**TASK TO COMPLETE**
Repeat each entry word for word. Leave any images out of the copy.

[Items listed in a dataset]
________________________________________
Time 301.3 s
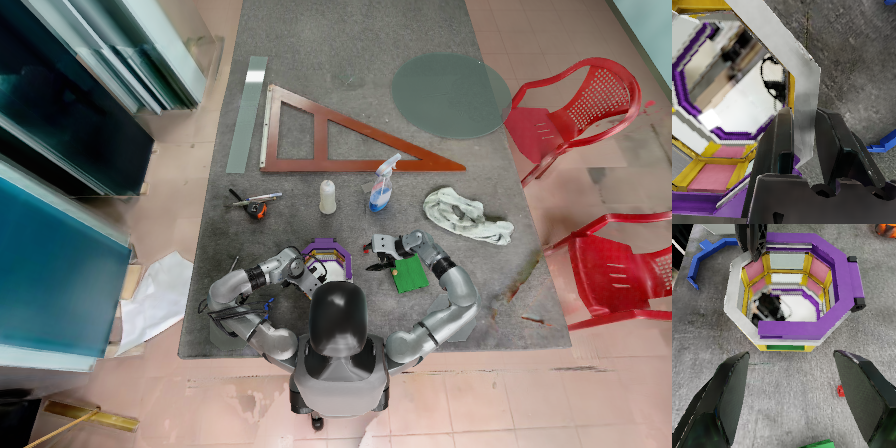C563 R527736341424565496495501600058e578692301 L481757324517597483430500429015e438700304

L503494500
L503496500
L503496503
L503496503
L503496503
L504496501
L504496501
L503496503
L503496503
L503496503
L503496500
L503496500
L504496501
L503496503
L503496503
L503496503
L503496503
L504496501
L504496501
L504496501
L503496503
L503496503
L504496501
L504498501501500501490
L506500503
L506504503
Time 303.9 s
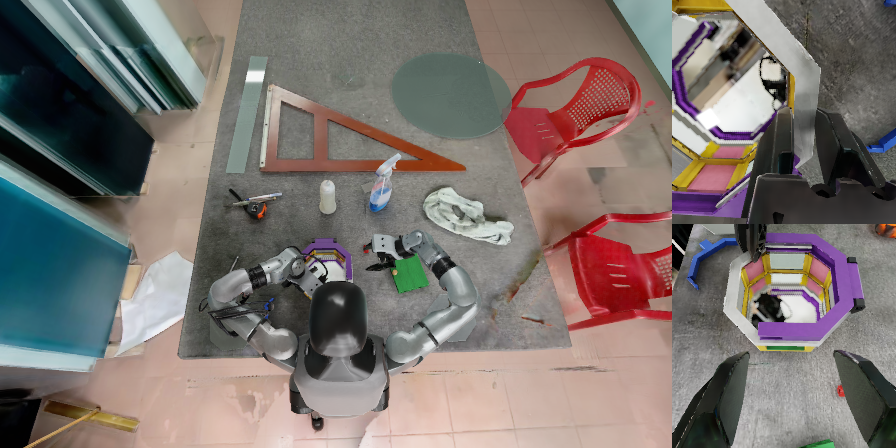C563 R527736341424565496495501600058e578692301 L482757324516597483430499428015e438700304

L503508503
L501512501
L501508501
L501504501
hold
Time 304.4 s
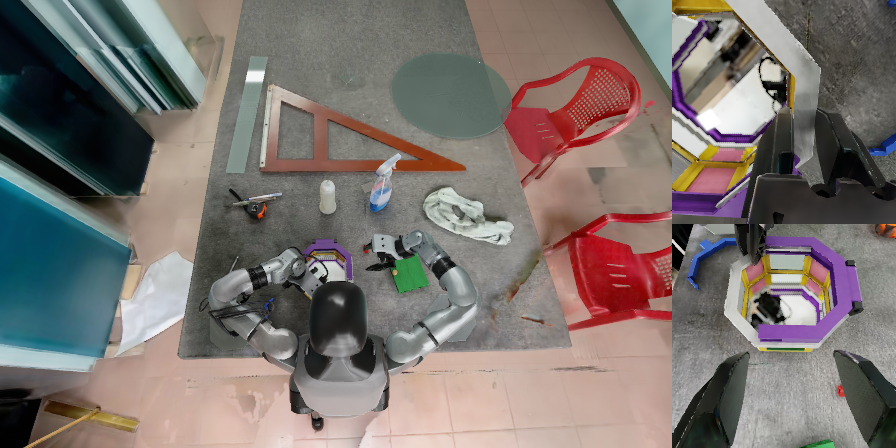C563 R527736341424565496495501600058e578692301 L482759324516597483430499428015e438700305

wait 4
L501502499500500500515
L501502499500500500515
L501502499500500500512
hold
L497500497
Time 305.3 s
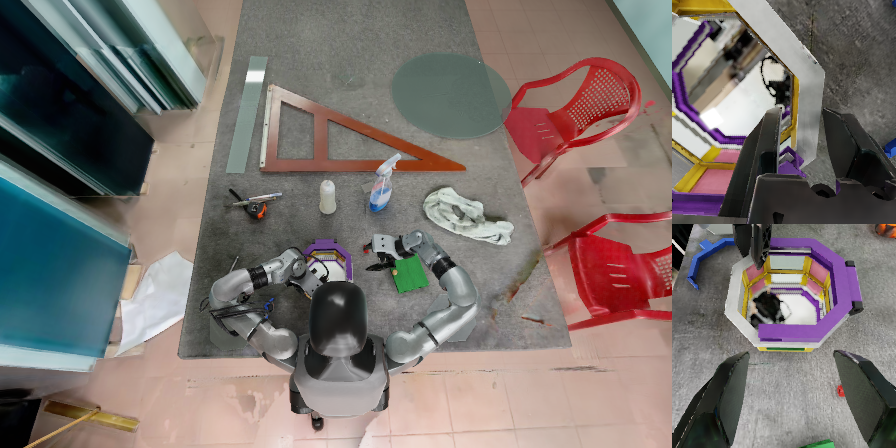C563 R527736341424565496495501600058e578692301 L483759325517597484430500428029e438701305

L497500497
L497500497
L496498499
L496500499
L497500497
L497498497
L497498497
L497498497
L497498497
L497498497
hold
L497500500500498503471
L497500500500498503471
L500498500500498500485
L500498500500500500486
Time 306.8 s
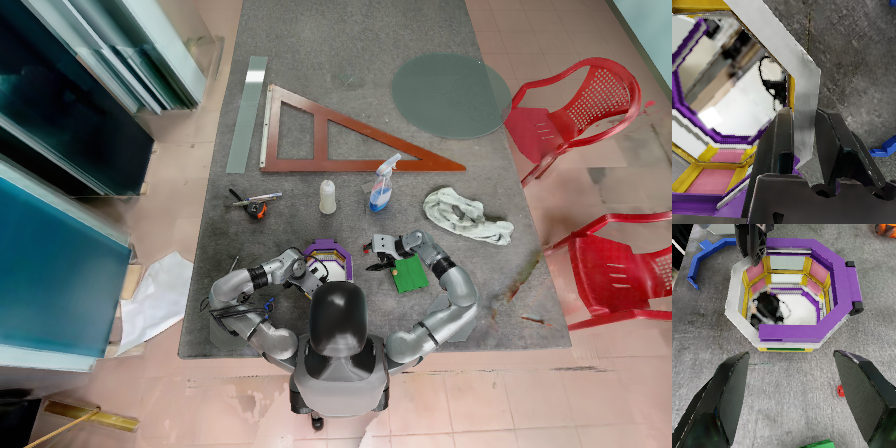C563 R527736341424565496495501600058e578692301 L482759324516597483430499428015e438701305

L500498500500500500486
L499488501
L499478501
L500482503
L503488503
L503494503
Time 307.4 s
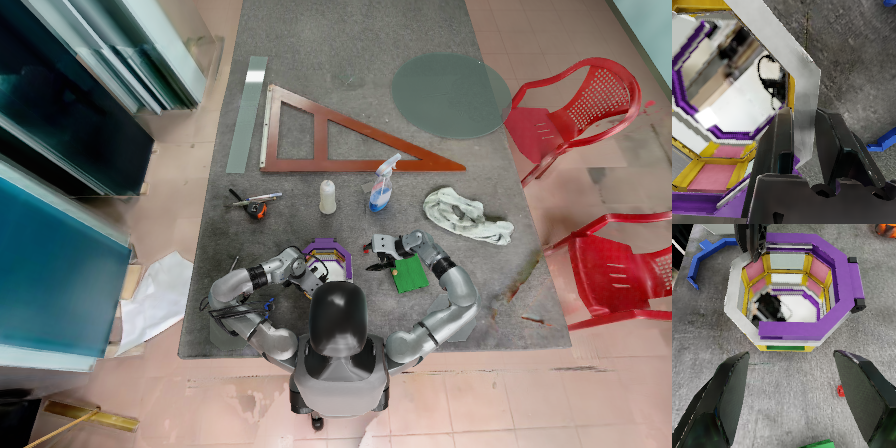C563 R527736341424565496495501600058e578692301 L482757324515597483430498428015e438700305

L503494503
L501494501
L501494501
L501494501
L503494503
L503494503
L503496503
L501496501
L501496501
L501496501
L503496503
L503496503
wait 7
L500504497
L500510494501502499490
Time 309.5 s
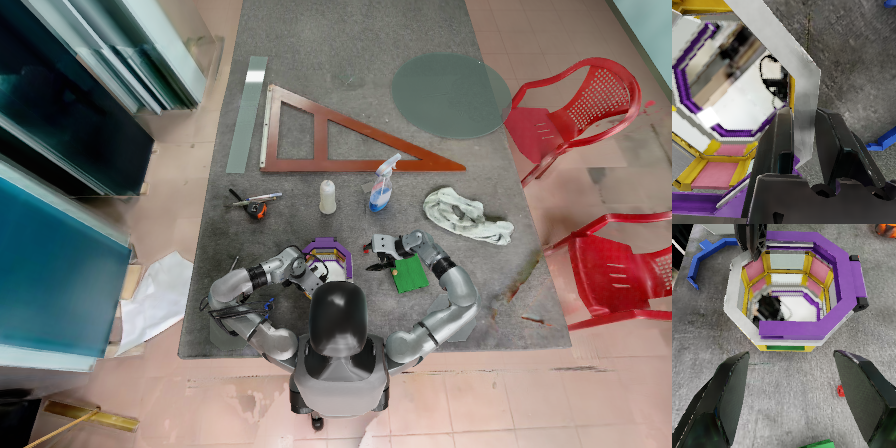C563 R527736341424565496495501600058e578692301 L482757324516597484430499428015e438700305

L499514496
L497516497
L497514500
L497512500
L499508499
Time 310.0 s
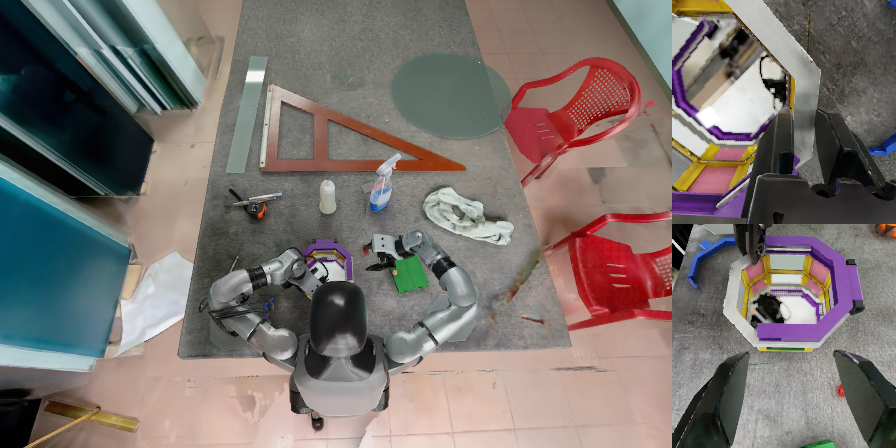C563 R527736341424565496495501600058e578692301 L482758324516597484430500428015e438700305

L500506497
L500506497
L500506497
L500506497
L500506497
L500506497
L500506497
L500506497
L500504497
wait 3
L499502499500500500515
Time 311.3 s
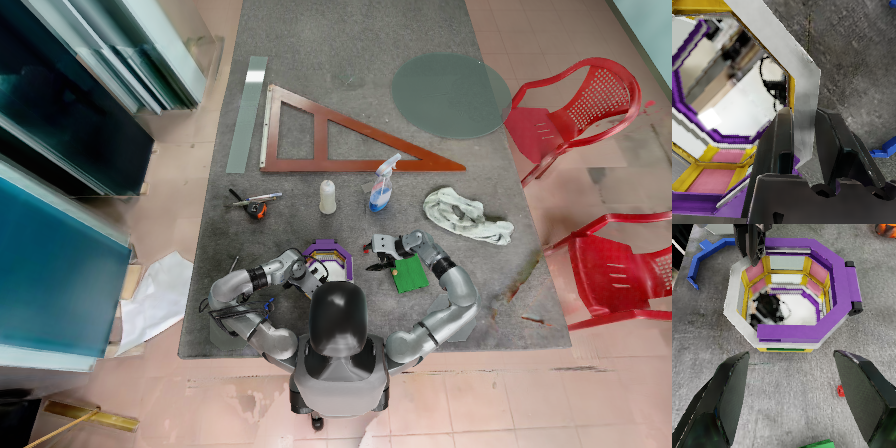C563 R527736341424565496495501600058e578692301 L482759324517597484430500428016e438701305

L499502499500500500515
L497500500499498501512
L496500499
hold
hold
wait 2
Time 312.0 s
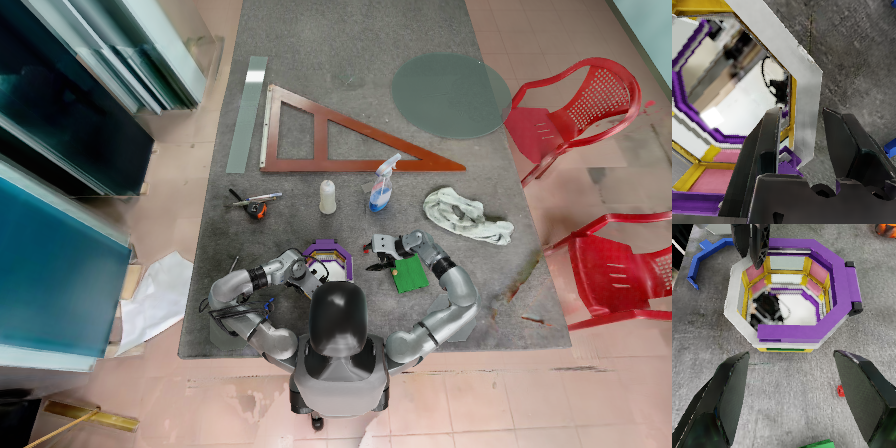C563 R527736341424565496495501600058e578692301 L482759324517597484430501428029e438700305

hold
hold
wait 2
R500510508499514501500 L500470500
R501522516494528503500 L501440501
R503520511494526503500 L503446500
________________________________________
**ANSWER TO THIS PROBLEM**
Time 301.3 s
C563 R527736341424565496495501600058e578692301 L481757324517597483430500429015e438700304

L503494500
L503496500
L503496503
L503496503
L503496503
L504496501
L504496501
L503496503
L503496503
L503496503
L503496500
L503496500
L504496501
L503496503
L503496503
L503496503
L503496503
L504496501
L504496501
L504496501
L503496503
L503496503
L504496501
L504498501501500501490
L506500503
L506504503
Time 303.9 s
C563 R527736341424565496495501600058e578692301 L482757324516597483430499428015e438700304

L503508503
L501512501
L501508501
L501504501
hold
Time 304.4 s
C563 R527736341424565496495501600058e578692301 L482759324516597483430499428015e438700305

wait 4
L501502499500500500515
L501502499500500500515
L501502499500500500512
hold
L497500497
Time 305.3 s
C563 R527736341424565496495501600058e578692301 L483759325517597484430500428029e438701305

L497500497
L497500497
L496498499
L496500499
L497500497
L497498497
L497498497
L497498497
L497498497
L497498497
hold
L497500500500498503471
L497500500500498503471
L500498500500498500485
L500498500500500500486
Time 306.8 s
C563 R527736341424565496495501600058e578692301 L482759324516597483430499428015e438701305

L500498500500500500486
L499488501
L499478501
L500482503
L503488503
L503494503
Time 307.4 s
C563 R527736341424565496495501600058e578692301 L482757324515597483430498428015e438700305

L503494503
L501494501
L501494501
L501494501
L503494503
L503494503
L503496503
L501496501
L501496501
L501496501
L503496503
L503496503
wait 7
L500504497
L500510494501502499490
Time 309.5 s
C563 R527736341424565496495501600058e578692301 L482757324516597484430499428015e438700305

L499514496
L497516497
L497514500
L497512500
L499508499
Time 310.0 s
C563 R527736341424565496495501600058e578692301 L482758324516597484430500428015e438700305

L500506497
L500506497
L500506497
L500506497
L500506497
L500506497
L500506497
L500506497
L500504497
wait 3
L499502499500500500515
Time 311.3 s
C563 R527736341424565496495501600058e578692301 L482759324517597484430500428016e438701305

L499502499500500500515
L497500500499498501512
L496500499
hold
hold
wait 2
Time 312.0 s
C563 R527736341424565496495501600058e578692301 L482759324517597484430501428029e438700305

hold
hold
wait 2
R500510508499514501500 L500470500
R501522516494528503500 L501440501
R503520511494526503500 L503446500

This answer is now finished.